In the run-up to the election, both campaigns initiated special outreach efforts to Catholic voters. Catholics for Trump and Catholics for Biden worked to mobilize the Catholic vote for each respective candidate.
Polls showed almost an event split among Catholics for Trump and Biden, falling in line with the past three presidential elections.
Data compiled by Associated Press/VoteCast showed that Trump received 50% of the overall Catholic vote to Biden’s 49%. Trump won white Catholics by about 15 percentage points.
Edison Research exit polls estimated that about 52% of all Catholic voters chose Biden while 47% preferred Trump.
Both surveys indicate that Biden’s Catholic faith did not significantly sway Catholic voters.
Meanwhile, Cardinal Wilton D. Gregory of Washington, who received his red hat at the Vatican Nov. 28, has said he hoped to collaborate with Biden where possible while respectfully pointing out where the president-elect’s policies diverge from Catholic teaching.
He also told CNS Nov. 24 he would not prevent the new president, who attends Mass every Sunday, from receiving holy Communion in the archdiocese.
“The kind of relationship that I hope we will have is a conversational relationship where we can discover areas where we can cooperate that reflect the social teachings of the Church, knowing full well that there are some areas where we won’t agree,” Cardinal Gregory said. “They are areas where the Church’s position is very clear,” particularly its opposition to the president-elect’s support for legal abortion.
The election year opened with Trump facing impeachment by the Democratic-controlled House of Representatives.

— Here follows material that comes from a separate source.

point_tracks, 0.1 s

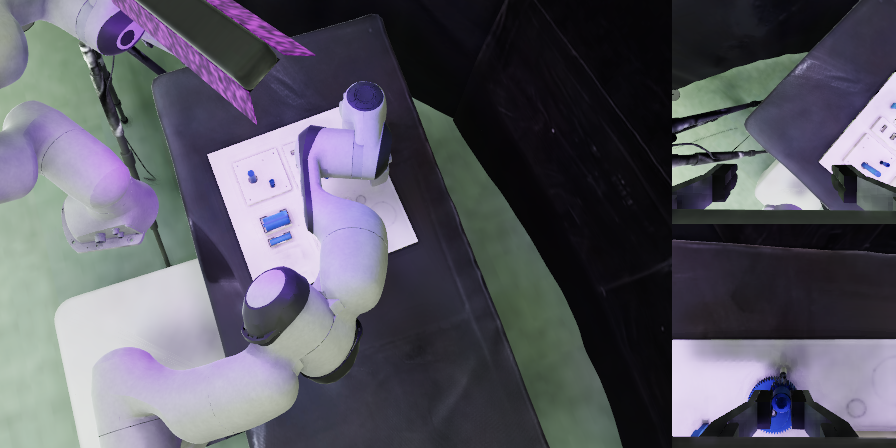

House members voted along party lines to impeach Trump Dec. 18, 2019, for abuse of power by enlisting a foreign government to investigate a political rival — Biden — ahead of the election and obstruction of Congress’ investigation of the matter.
Impeachment hearings ran for 10 days, Jan. 22-31, in the Republican-led Senate. With 67 votes need for a conviction, the Senate Feb. 5 voted 52-48 on the first count and 53-47 on the second count to acquit the president.
Trump celebrated the Senate votes the next morning at the National Prayer Breakfast, walking on stage and displaying newspapers announcing in bold headlines that he had been “Acquitted.”
As four members of Congress and a well-known economist called for healing, unity and “love of neighbor” at the 68th annual event attended by more than 3,000 people in Washington, Trump broke ranks and criticized Democrats for impeaching him while he hailed Republicans who acquitted him.
The president accused Democrats, whom he called “very dishonest and corrupt people,” of putting his family and the country through “a terrible ordeal” before delivering prepared remarks.
Trump recapped actions his administration had undertaken including steps to support prayer in classrooms, aid persecuted religious minorities such as the Yazidis in Iraq and Christians elsewhere, policies to protect unborn children and the formation of the international Religious Freedom Alliance involving about 25 nations.